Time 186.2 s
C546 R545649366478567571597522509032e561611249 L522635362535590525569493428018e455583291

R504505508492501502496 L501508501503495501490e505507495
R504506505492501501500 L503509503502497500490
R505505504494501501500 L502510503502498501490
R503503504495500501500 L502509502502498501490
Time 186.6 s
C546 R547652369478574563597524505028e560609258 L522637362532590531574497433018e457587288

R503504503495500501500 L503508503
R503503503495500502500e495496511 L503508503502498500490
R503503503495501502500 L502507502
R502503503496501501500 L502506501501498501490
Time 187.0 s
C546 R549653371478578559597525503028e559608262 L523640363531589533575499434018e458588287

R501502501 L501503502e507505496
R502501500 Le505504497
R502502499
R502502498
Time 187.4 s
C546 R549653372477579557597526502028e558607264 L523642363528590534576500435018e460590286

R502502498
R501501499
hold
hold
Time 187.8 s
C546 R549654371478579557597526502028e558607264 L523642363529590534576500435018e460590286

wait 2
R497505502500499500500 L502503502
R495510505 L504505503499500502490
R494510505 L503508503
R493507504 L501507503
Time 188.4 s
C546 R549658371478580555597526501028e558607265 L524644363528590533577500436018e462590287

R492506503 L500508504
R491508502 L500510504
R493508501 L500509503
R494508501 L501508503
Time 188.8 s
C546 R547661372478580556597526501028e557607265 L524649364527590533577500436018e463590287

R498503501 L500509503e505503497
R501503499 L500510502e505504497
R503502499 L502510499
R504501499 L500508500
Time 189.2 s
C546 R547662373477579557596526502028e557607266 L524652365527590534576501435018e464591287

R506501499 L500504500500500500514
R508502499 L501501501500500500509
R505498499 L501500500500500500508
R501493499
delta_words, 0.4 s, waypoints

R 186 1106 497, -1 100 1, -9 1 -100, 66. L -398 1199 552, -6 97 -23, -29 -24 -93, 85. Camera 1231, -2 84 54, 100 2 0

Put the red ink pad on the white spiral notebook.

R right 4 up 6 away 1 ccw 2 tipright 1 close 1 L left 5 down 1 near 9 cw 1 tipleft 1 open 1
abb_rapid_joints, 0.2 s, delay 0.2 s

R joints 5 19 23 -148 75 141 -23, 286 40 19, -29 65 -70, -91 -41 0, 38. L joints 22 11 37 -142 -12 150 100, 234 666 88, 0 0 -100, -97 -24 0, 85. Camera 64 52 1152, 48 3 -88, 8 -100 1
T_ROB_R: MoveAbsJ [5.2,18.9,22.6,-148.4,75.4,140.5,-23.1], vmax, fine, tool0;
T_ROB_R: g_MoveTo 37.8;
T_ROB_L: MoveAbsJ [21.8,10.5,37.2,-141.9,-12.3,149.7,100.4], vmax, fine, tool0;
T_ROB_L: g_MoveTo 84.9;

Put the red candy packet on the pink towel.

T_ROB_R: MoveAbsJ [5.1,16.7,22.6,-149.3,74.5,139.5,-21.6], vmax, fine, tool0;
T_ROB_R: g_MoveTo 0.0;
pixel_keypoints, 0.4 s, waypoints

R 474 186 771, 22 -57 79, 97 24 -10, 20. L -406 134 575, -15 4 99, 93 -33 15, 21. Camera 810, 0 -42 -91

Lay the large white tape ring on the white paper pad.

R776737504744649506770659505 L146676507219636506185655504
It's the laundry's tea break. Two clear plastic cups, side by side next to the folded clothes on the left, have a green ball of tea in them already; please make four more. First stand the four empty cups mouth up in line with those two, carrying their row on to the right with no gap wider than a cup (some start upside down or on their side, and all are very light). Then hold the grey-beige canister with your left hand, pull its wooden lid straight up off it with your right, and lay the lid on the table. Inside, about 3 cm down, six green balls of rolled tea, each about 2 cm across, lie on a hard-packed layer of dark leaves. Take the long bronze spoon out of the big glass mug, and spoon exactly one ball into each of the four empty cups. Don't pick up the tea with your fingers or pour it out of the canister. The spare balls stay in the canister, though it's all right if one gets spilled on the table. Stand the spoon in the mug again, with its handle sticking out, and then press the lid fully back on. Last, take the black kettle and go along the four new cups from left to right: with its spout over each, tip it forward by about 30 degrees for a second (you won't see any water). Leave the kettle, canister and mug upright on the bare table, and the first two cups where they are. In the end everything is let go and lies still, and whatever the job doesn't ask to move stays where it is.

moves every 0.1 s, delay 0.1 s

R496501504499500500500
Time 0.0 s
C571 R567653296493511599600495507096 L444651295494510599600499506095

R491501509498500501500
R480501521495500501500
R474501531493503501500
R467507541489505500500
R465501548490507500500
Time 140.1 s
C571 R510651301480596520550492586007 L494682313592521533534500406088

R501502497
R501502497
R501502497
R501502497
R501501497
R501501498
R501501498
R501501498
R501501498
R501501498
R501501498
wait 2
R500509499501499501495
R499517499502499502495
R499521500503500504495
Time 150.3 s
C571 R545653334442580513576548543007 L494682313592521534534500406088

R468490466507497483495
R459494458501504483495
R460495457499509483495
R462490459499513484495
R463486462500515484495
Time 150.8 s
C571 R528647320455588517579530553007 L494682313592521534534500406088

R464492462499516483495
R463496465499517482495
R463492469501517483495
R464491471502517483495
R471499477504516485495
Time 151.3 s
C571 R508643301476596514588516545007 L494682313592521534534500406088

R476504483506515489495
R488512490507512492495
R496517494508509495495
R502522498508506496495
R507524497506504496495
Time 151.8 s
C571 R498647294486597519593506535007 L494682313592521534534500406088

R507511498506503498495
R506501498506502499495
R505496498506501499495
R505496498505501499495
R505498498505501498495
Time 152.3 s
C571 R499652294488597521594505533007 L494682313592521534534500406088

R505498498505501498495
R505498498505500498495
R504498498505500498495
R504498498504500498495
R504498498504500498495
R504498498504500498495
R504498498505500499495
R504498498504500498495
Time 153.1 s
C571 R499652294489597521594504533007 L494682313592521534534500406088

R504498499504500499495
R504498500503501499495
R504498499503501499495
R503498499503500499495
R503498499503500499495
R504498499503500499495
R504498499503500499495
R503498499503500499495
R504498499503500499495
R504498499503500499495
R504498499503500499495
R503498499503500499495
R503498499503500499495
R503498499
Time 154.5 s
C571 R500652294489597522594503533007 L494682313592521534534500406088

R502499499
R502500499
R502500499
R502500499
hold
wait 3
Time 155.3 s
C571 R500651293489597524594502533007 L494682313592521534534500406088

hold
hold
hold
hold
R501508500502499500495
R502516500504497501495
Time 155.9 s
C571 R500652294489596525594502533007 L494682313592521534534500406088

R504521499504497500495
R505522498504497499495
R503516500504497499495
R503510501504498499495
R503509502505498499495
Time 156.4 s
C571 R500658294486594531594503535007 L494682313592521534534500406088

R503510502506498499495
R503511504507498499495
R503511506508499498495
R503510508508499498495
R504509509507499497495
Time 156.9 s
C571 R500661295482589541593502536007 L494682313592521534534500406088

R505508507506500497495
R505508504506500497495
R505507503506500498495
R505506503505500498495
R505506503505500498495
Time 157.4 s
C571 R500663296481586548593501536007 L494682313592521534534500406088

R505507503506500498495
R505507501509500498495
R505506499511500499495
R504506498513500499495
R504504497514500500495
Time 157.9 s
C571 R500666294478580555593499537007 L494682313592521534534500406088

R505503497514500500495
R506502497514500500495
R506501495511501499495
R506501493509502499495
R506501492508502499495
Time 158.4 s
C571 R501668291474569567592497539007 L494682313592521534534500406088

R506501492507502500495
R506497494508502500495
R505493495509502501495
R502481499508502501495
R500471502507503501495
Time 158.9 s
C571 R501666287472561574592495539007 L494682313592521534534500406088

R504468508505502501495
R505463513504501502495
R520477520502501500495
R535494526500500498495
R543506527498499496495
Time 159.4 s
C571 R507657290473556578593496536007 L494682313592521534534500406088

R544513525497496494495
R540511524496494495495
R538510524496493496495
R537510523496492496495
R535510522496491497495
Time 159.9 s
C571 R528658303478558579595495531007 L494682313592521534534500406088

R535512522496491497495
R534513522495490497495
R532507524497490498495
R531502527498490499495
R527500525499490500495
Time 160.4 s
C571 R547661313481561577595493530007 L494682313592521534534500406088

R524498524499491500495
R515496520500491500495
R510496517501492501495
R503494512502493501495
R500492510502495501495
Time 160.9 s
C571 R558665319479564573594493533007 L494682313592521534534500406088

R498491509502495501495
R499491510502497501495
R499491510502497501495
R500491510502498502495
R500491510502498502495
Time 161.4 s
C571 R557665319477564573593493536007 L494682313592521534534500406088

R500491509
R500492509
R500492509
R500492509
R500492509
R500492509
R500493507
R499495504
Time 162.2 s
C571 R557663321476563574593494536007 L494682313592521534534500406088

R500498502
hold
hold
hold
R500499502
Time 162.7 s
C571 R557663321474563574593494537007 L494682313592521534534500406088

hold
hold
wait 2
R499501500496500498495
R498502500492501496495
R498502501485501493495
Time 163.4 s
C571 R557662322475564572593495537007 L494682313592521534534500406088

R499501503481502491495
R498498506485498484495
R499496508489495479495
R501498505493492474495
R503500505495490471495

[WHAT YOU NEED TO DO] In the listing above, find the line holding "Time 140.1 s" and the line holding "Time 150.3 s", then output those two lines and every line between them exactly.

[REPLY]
Time 140.1 s
C571 R510651301480596520550492586007 L494682313592521533534500406088

R501502497
R501502497
R501502497
R501502497
R501501497
R501501498
R501501498
R501501498
R501501498
R501501498
R501501498
wait 2
R500509499501499501495
R499517499502499502495
R499521500503500504495
Time 150.3 s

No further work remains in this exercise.